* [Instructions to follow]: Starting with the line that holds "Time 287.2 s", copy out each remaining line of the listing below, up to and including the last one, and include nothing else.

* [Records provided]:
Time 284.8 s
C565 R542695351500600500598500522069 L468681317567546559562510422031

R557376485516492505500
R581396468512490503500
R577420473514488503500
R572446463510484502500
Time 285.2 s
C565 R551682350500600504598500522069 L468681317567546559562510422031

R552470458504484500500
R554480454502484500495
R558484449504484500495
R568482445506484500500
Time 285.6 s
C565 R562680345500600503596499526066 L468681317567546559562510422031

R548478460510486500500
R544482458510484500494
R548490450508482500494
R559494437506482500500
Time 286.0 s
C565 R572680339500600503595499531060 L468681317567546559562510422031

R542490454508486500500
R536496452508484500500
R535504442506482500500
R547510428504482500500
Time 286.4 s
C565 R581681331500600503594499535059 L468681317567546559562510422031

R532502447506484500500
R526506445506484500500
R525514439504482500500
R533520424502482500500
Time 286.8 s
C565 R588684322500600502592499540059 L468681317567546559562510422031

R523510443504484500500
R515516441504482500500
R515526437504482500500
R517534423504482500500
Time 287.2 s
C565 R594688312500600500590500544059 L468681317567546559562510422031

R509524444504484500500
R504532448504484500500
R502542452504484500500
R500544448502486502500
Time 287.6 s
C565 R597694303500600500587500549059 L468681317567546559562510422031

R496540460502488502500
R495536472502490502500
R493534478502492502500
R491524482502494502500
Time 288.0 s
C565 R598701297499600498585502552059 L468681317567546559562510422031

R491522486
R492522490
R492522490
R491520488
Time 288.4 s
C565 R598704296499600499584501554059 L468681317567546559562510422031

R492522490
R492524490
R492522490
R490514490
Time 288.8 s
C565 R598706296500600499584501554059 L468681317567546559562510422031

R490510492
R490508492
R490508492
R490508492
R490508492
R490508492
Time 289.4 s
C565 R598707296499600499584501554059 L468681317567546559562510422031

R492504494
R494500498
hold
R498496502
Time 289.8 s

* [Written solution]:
Time 287.2 s
C565 R594688312500600500590500544059 L468681317567546559562510422031

R509524444504484500500
R504532448504484500500
R502542452504484500500
R500544448502486502500
Time 287.6 s
C565 R597694303500600500587500549059 L468681317567546559562510422031

R496540460502488502500
R495536472502490502500
R493534478502492502500
R491524482502494502500
Time 288.0 s
C565 R598701297499600498585502552059 L468681317567546559562510422031

R491522486
R492522490
R492522490
R491520488
Time 288.4 s
C565 R598704296499600499584501554059 L468681317567546559562510422031

R492522490
R492524490
R492522490
R490514490
Time 288.8 s
C565 R598706296500600499584501554059 L468681317567546559562510422031

R490510492
R490508492
R490508492
R490508492
R490508492
R490508492
Time 289.4 s
C565 R598707296499600499584501554059 L468681317567546559562510422031

R492504494
R494500498
hold
R498496502
Time 289.8 s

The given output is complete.